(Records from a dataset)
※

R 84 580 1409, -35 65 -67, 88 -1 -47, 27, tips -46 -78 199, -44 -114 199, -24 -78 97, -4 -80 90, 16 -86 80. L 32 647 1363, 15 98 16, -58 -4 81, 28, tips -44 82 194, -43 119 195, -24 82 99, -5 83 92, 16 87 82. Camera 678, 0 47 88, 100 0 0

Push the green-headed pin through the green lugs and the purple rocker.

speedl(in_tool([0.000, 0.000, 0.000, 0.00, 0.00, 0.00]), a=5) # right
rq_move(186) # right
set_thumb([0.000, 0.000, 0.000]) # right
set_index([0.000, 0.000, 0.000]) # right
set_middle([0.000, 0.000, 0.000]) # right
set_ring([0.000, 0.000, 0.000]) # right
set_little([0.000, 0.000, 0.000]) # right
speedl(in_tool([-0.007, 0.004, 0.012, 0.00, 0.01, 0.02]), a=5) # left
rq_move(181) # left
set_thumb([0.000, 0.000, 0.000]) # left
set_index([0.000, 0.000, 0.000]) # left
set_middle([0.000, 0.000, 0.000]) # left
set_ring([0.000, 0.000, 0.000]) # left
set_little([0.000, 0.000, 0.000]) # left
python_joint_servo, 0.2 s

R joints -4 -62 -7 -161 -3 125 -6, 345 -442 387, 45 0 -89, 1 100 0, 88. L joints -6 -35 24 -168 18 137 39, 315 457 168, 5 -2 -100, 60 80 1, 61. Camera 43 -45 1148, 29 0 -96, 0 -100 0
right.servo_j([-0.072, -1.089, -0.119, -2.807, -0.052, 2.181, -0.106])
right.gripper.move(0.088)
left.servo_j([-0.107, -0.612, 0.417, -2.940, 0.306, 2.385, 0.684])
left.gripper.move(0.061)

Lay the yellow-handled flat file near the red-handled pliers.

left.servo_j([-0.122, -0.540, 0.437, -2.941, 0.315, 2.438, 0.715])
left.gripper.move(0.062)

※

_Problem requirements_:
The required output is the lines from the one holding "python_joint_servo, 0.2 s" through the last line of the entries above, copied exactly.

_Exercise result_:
python_joint_servo, 0.2 s

R joints -4 -62 -7 -161 -3 125 -6, 345 -442 387, 45 0 -89, 1 100 0, 88. L joints -6 -35 24 -168 18 137 39, 315 457 168, 5 -2 -100, 60 80 1, 61. Camera 43 -45 1148, 29 0 -96, 0 -100 0
right.servo_j([-0.072, -1.089, -0.119, -2.807, -0.052, 2.181, -0.106])
right.gripper.move(0.088)
left.servo_j([-0.107, -0.612, 0.417, -2.940, 0.306, 2.385, 0.684])
left.gripper.move(0.061)

Lay the yellow-handled flat file near the red-handled pliers.

left.servo_j([-0.122, -0.540, 0.437, -2.941, 0.315, 2.438, 0.715])
left.gripper.move(0.062)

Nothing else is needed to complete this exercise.